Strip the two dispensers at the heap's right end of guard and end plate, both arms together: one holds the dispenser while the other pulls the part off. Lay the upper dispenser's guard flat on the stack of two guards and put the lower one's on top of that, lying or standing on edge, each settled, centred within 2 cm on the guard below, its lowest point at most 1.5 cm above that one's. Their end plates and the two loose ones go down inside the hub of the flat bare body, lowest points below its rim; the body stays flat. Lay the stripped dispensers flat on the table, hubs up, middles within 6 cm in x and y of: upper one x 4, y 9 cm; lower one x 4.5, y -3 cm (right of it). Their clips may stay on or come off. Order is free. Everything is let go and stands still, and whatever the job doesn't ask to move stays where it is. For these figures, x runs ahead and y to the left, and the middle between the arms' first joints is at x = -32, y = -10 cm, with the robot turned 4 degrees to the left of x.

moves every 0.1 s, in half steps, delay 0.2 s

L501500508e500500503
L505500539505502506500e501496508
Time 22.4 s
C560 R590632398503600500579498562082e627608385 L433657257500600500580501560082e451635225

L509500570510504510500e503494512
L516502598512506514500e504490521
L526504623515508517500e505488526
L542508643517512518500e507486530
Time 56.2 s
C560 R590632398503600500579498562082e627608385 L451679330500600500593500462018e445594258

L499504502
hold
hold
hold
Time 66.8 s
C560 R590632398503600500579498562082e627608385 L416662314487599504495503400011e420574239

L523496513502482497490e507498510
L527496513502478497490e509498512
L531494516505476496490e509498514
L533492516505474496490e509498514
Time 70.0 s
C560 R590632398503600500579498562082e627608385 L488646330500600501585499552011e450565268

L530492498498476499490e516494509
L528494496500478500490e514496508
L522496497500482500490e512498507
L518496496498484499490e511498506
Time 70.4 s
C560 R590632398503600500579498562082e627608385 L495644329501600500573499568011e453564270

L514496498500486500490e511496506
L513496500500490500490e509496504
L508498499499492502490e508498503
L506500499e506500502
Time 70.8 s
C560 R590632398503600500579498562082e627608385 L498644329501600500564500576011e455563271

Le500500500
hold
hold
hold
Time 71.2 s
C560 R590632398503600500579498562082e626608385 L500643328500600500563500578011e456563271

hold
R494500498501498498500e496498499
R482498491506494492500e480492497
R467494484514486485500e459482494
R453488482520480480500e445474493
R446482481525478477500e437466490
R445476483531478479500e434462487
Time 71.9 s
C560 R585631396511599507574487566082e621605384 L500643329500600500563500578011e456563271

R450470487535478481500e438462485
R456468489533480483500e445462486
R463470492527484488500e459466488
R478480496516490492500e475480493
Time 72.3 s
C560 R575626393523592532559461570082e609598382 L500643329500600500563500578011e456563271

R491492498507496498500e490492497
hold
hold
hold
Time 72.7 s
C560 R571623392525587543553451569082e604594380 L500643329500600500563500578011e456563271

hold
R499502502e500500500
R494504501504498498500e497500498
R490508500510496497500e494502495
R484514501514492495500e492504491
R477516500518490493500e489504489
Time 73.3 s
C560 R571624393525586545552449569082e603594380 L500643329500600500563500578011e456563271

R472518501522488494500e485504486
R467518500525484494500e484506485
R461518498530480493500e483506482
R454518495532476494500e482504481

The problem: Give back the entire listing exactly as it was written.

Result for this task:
Strip the two dispensers at the heap's right end of guard and end plate, both arms together: one holds the dispenser while the other pulls the part off. Lay the upper dispenser's guard flat on the stack of two guards and put the lower one's on top of that, lying or standing on edge, each settled, centred within 2 cm on the guard below, its lowest point at most 1.5 cm above that one's. Their end plates and the two loose ones go down inside the hub of the flat bare body, lowest points below its rim; the body stays flat. Lay the stripped dispensers flat on the table, hubs up, middles within 6 cm in x and y of: upper one x 4, y 9 cm; lower one x 4.5, y -3 cm (right of it). Their clips may stay on or come off. Order is free. Everything is let go and stands still, and whatever the job doesn't ask to move stays where it is. For these figures, x runs ahead and y to the left, and the middle between the arms' first joints is at x = -32, y = -10 cm, with the robot turned 4 degrees to the left of x.

moves every 0.1 s, in half steps, delay 0.2 s

L501500508e500500503
L505500539505502506500e501496508
Time 22.4 s
C560 R590632398503600500579498562082e627608385 L433657257500600500580501560082e451635225

L509500570510504510500e503494512
L516502598512506514500e504490521
L526504623515508517500e505488526
L542508643517512518500e507486530
Time 56.2 s
C560 R590632398503600500579498562082e627608385 L451679330500600500593500462018e445594258

L499504502
hold
hold
hold
Time 66.8 s
C560 R590632398503600500579498562082e627608385 L416662314487599504495503400011e420574239

L523496513502482497490e507498510
L527496513502478497490e509498512
L531494516505476496490e509498514
L533492516505474496490e509498514
Time 70.0 s
C560 R590632398503600500579498562082e627608385 L488646330500600501585499552011e450565268

L530492498498476499490e516494509
L528494496500478500490e514496508
L522496497500482500490e512498507
L518496496498484499490e511498506
Time 70.4 s
C560 R590632398503600500579498562082e627608385 L495644329501600500573499568011e453564270

L514496498500486500490e511496506
L513496500500490500490e509496504
L508498499499492502490e508498503
L506500499e506500502
Time 70.8 s
C560 R590632398503600500579498562082e627608385 L498644329501600500564500576011e455563271

Le500500500
hold
hold
hold
Time 71.2 s
C560 R590632398503600500579498562082e626608385 L500643328500600500563500578011e456563271

hold
R494500498501498498500e496498499
R482498491506494492500e480492497
R467494484514486485500e459482494
R453488482520480480500e445474493
R446482481525478477500e437466490
R445476483531478479500e434462487
Time 71.9 s
C560 R585631396511599507574487566082e621605384 L500643329500600500563500578011e456563271

R450470487535478481500e438462485
R456468489533480483500e445462486
R463470492527484488500e459466488
R478480496516490492500e475480493
Time 72.3 s
C560 R575626393523592532559461570082e609598382 L500643329500600500563500578011e456563271

R491492498507496498500e490492497
hold
hold
hold
Time 72.7 s
C560 R571623392525587543553451569082e604594380 L500643329500600500563500578011e456563271

hold
R499502502e500500500
R494504501504498498500e497500498
R490508500510496497500e494502495
R484514501514492495500e492504491
R477516500518490493500e489504489
Time 73.3 s
C560 R571624393525586545552449569082e603594380 L500643329500600500563500578011e456563271

R472518501522488494500e485504486
R467518500525484494500e484506485
R461518498530480493500e483506482
R454518495532476494500e482504481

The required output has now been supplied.